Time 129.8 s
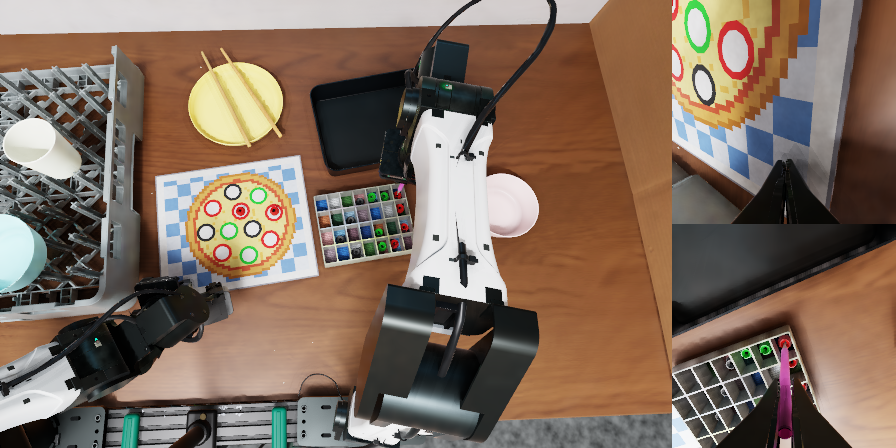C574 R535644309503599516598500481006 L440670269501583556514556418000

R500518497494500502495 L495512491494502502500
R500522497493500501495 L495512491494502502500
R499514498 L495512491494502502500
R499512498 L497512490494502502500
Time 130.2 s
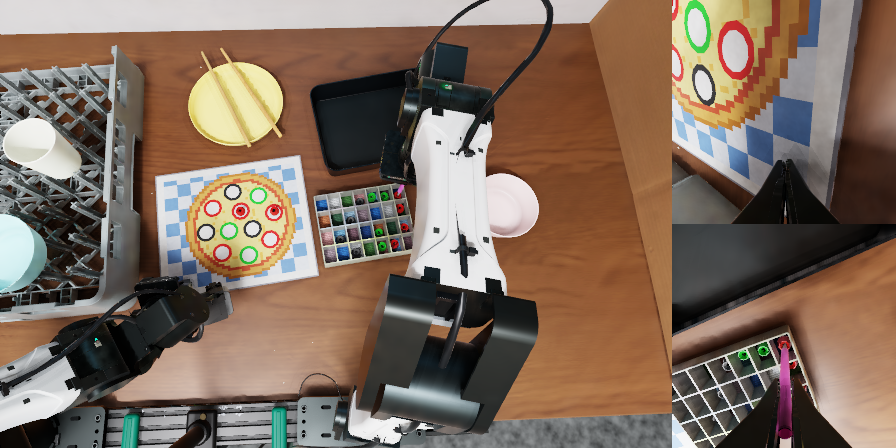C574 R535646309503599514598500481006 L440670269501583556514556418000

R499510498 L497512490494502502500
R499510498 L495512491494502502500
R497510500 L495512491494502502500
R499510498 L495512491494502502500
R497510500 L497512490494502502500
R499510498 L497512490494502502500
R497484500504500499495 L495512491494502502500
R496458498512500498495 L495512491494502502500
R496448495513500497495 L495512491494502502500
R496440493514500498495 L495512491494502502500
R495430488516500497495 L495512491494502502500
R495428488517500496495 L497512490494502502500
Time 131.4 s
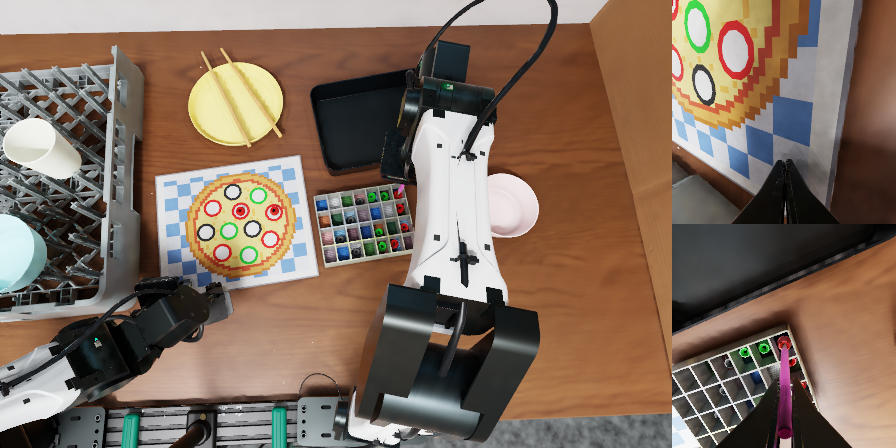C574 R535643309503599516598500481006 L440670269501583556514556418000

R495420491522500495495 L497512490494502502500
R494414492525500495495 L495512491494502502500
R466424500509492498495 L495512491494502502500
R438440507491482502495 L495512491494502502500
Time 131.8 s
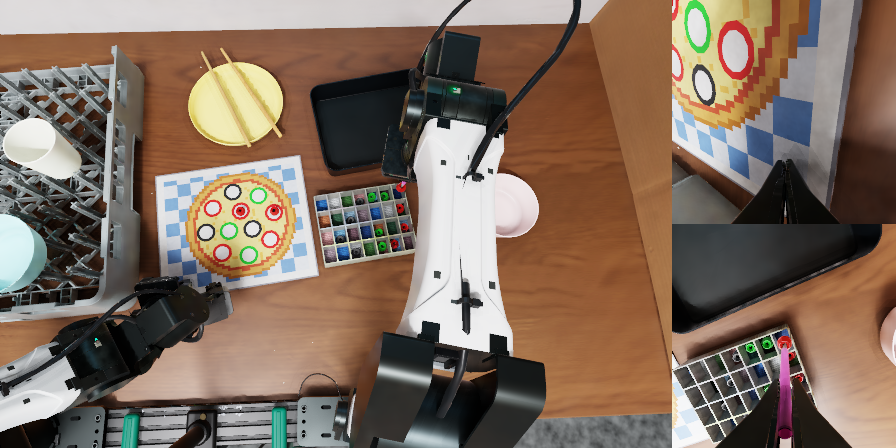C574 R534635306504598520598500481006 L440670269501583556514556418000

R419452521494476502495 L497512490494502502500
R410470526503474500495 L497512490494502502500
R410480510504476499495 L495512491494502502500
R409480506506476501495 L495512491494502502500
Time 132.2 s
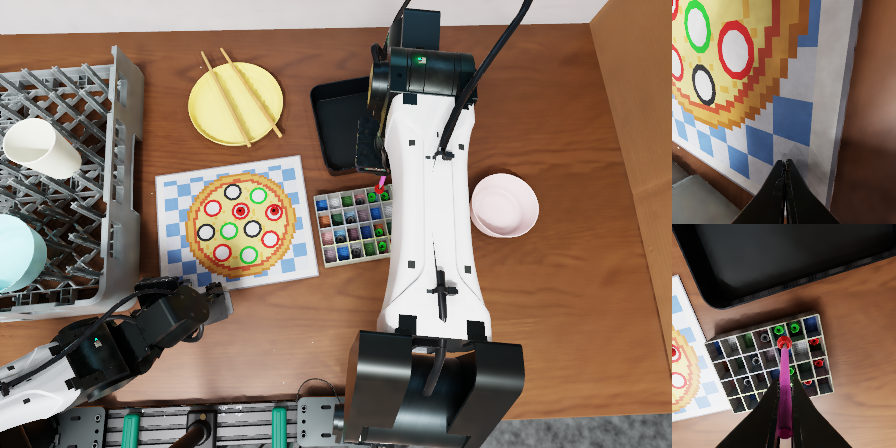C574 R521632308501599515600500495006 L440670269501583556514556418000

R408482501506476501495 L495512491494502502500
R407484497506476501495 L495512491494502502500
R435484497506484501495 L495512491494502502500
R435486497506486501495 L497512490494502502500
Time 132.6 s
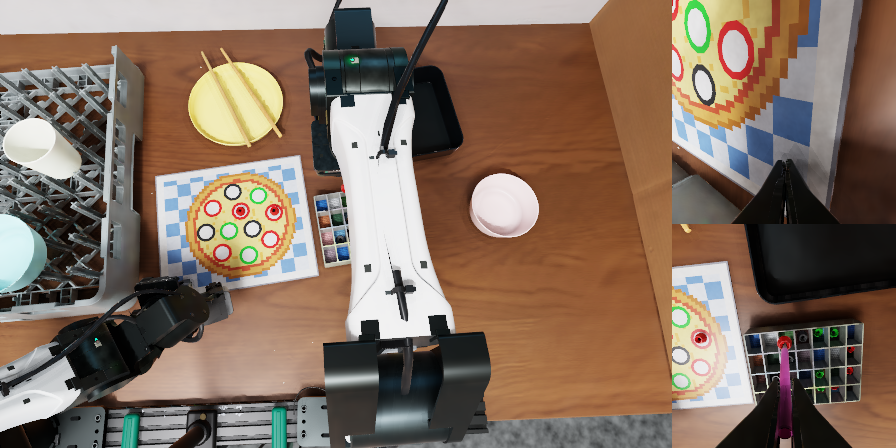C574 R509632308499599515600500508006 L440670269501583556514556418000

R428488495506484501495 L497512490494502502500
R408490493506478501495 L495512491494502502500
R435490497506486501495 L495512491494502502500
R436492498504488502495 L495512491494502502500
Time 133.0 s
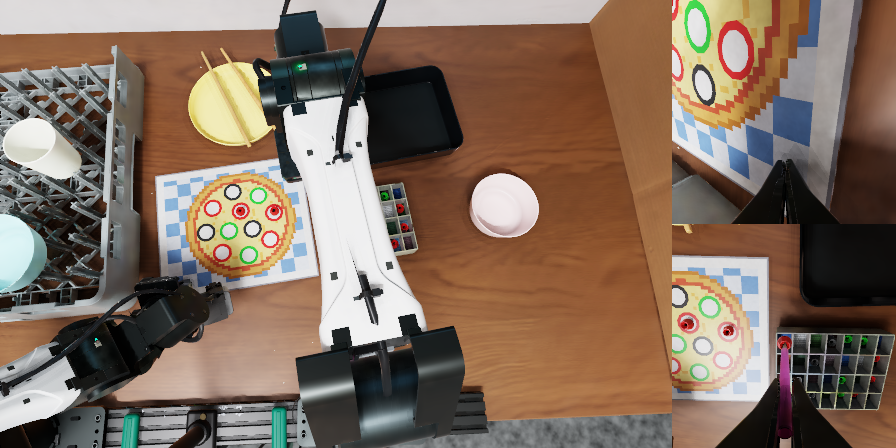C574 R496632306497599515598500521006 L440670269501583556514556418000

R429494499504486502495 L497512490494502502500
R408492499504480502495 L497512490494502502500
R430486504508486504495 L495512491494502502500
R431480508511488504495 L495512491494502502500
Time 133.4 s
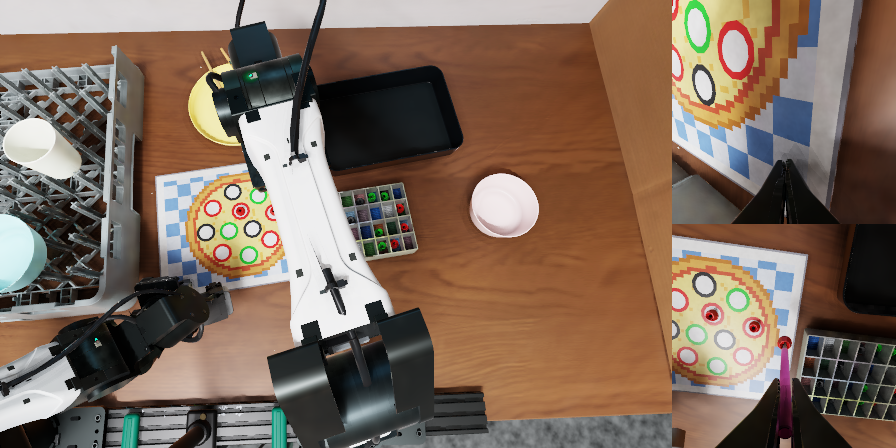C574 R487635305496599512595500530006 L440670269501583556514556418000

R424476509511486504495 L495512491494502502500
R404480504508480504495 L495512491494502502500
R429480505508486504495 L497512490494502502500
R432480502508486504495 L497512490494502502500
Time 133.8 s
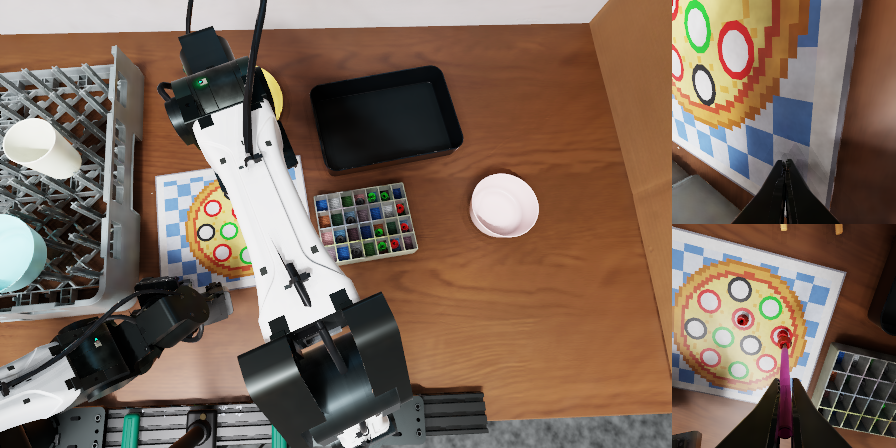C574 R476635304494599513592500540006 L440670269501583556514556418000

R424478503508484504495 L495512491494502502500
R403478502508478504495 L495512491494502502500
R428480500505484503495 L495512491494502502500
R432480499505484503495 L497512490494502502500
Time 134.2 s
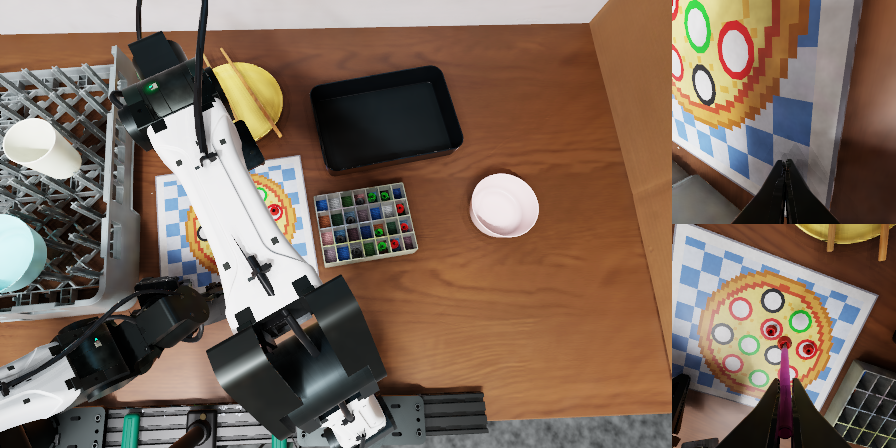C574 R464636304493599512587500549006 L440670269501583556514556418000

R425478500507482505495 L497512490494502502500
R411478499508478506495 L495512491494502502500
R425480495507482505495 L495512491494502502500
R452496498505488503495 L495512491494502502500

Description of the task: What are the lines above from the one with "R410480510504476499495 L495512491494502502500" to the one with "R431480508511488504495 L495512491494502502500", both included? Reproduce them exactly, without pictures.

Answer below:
R410480510504476499495 L495512491494502502500
R409480506506476501495 L495512491494502502500
Time 132.2 s
C574 R521632308501599515600500495006 L440670269501583556514556418000

R408482501506476501495 L495512491494502502500
R407484497506476501495 L495512491494502502500
R435484497506484501495 L495512491494502502500
R435486497506486501495 L497512490494502502500
Time 132.6 s
C574 R509632308499599515600500508006 L440670269501583556514556418000

R428488495506484501495 L497512490494502502500
R408490493506478501495 L495512491494502502500
R435490497506486501495 L495512491494502502500
R436492498504488502495 L495512491494502502500
Time 133.0 s
C574 R496632306497599515598500521006 L440670269501583556514556418000

R429494499504486502495 L497512490494502502500
R408492499504480502495 L497512490494502502500
R430486504508486504495 L495512491494502502500
R431480508511488504495 L495512491494502502500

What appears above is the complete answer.